Facebook, Twitter, Google under fire across the pond
It has been widely reported that European governments such as Germany’s are attempting to curb the influence of fake news on upcoming elections by regulating social platforms. But that isn’t the only roadblock platforms are running into abroad; they are having to adapt to regulations that are more limiting than those in the US—against monopolies, and Tuesday, against hate speech.
This week, the German government threatened millions of dollars in fines against Facebook and Twitter, who are not doing enough, it says, to curb hate speech on their platforms. The companies had previously agreed to take down hate speech within 24 hours, but, as The New York Times reports, the platforms hugely undershot Germany’s expectations. Twitter managed to delete only 1 percent of flagged posts within 24 hours.

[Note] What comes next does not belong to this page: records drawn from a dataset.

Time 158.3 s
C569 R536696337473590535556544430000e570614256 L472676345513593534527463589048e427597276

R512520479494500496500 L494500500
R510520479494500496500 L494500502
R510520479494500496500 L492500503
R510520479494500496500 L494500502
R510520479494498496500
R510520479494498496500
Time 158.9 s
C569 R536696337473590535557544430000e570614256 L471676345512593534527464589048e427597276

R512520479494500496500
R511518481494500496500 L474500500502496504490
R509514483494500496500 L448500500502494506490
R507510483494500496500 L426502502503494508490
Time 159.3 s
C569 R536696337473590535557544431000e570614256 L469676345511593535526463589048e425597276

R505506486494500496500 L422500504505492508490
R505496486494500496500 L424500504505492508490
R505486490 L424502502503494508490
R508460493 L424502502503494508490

In the US, laws protecting speech are very broad—and content posted on platforms is not legally the responsibility of the platforms. But in Europe, speech is more closely regulated, and in Germany, inciting hatred against particular demographics is illegal on the grounds that it violates human dignity. In CJR’s archives, Aryah Neier unpacks the history of this difference.
Meanwhile, YouTube faced similar accusations from the UK Parliament over allowing a video that claimed “Jews admit organising white genocide.” The hearing took an emotional turn when, as BuzzFeed reports, Labour MP David Winnick asked platform executives from Facebook, Twitter, and Google: “Do you feel any shame at all?”
I chalk some of this perceived insensitivity to a culture clash with technology companies. But regardless, the sticky territory of free speech is not likely to disappear from headlines soon.
Other notable stories
- BuzzFeed Editor in Chief Ben Smith warns those on the left to “Beware The False Temptations Of The Russia Story.”
- The Washington Post’s Callum Borchers reports that President Trump’s proposed budget includes deep cuts to public broadcasting (though they wouldn’t have much effect on PBS and NPR).
- Interesting job posting over at The New York Times: The paper is hiring an editor to run its newly created Reader Center, “a high-profile initiative that reflects The Times’s commitment to ensuring that our newsroom develops innovative new ways to interact with our growing audience.”
- Frustrated by the feeling that facts don’t matter? The Atlantic’s Julie Beck has a piece on why facts alone don’t change minds.
- Little of the international news you read would be possible without “fixers,” the people who provide translations, introductions, and innumerable other services to journalists in unfamiliar territory. In a piece for CJR, Joe Freeman reviews Unbylined, a new series that explores the lives of fixers around the world.